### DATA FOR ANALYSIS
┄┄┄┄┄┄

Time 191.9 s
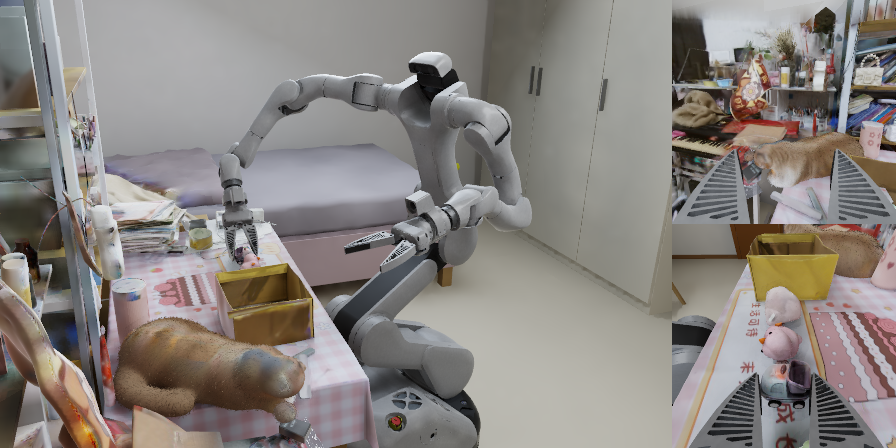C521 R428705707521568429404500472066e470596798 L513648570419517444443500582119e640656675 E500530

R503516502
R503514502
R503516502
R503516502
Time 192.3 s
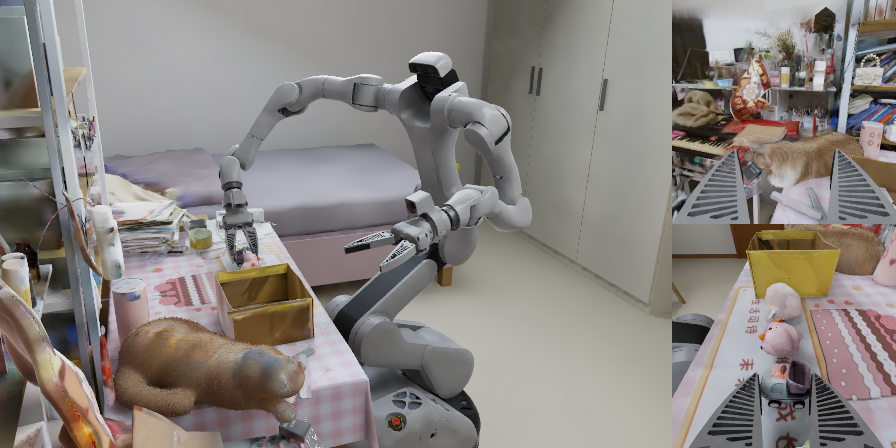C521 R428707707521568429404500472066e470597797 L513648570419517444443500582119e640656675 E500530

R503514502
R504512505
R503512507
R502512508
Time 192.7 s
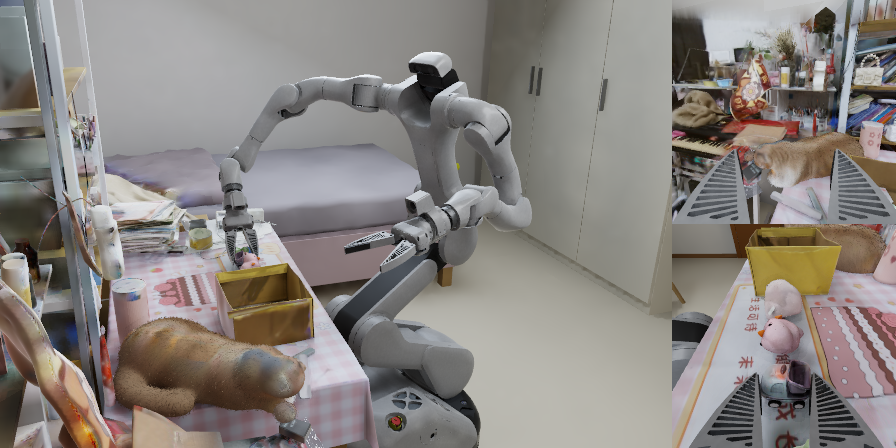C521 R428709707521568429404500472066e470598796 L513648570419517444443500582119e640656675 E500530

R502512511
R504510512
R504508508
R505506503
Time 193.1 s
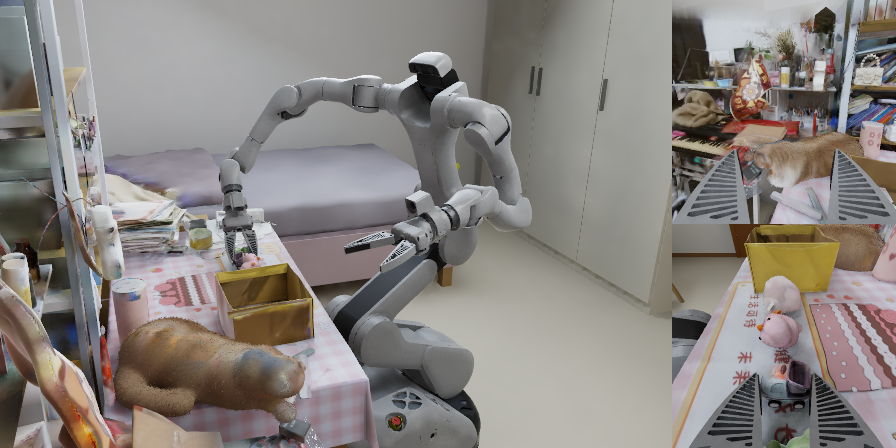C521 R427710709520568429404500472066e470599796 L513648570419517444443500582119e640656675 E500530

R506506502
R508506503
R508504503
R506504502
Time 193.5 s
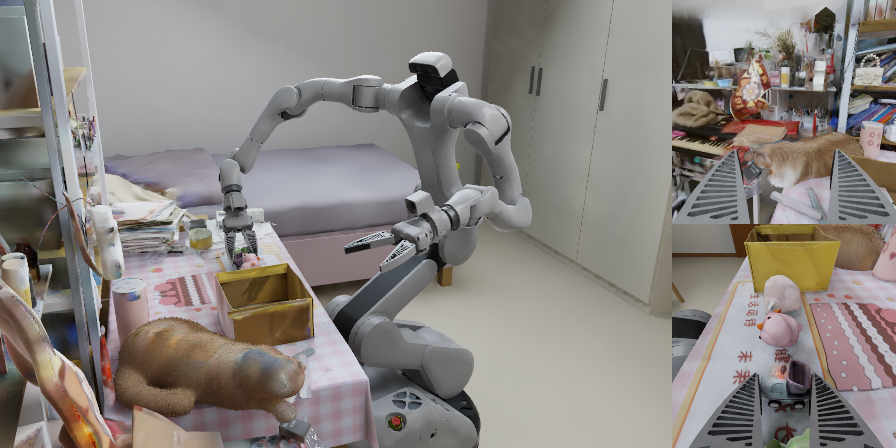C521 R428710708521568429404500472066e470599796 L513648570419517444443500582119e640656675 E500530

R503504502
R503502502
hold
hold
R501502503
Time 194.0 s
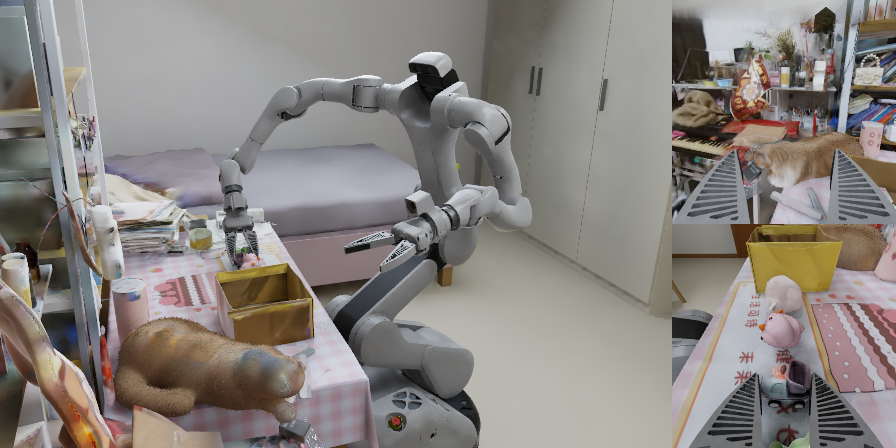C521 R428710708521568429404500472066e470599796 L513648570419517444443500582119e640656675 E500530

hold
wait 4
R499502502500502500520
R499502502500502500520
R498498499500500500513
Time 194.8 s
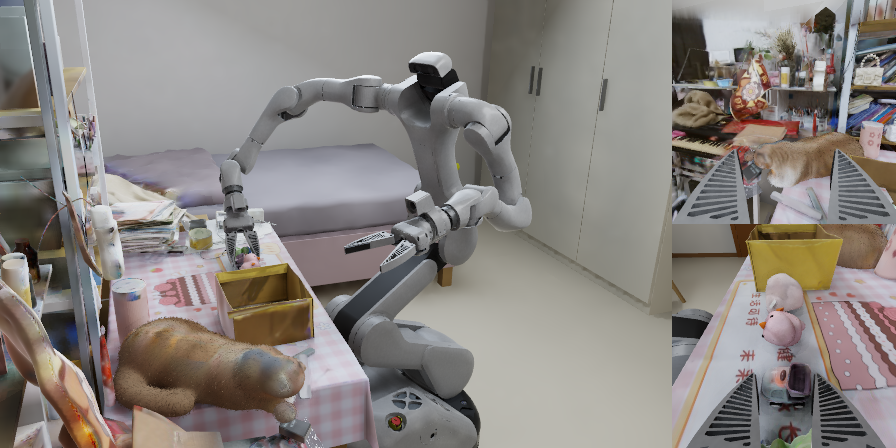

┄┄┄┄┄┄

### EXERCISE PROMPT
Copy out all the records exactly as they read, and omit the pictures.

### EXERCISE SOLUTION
Time 191.9 s
C521 R428705707521568429404500472066e470596798 L513648570419517444443500582119e640656675 E500530

R503516502
R503514502
R503516502
R503516502
Time 192.3 s
C521 R428707707521568429404500472066e470597797 L513648570419517444443500582119e640656675 E500530

R503514502
R504512505
R503512507
R502512508
Time 192.7 s
C521 R428709707521568429404500472066e470598796 L513648570419517444443500582119e640656675 E500530

R502512511
R504510512
R504508508
R505506503
Time 193.1 s
C521 R427710709520568429404500472066e470599796 L513648570419517444443500582119e640656675 E500530

R506506502
R508506503
R508504503
R506504502
Time 193.5 s
C521 R428710708521568429404500472066e470599796 L513648570419517444443500582119e640656675 E500530

R503504502
R503502502
hold
hold
R501502503
Time 194.0 s
C521 R428710708521568429404500472066e470599796 L513648570419517444443500582119e640656675 E500530

hold
wait 4
R499502502500502500520
R499502502500502500520
R498498499500500500513
Time 194.8 s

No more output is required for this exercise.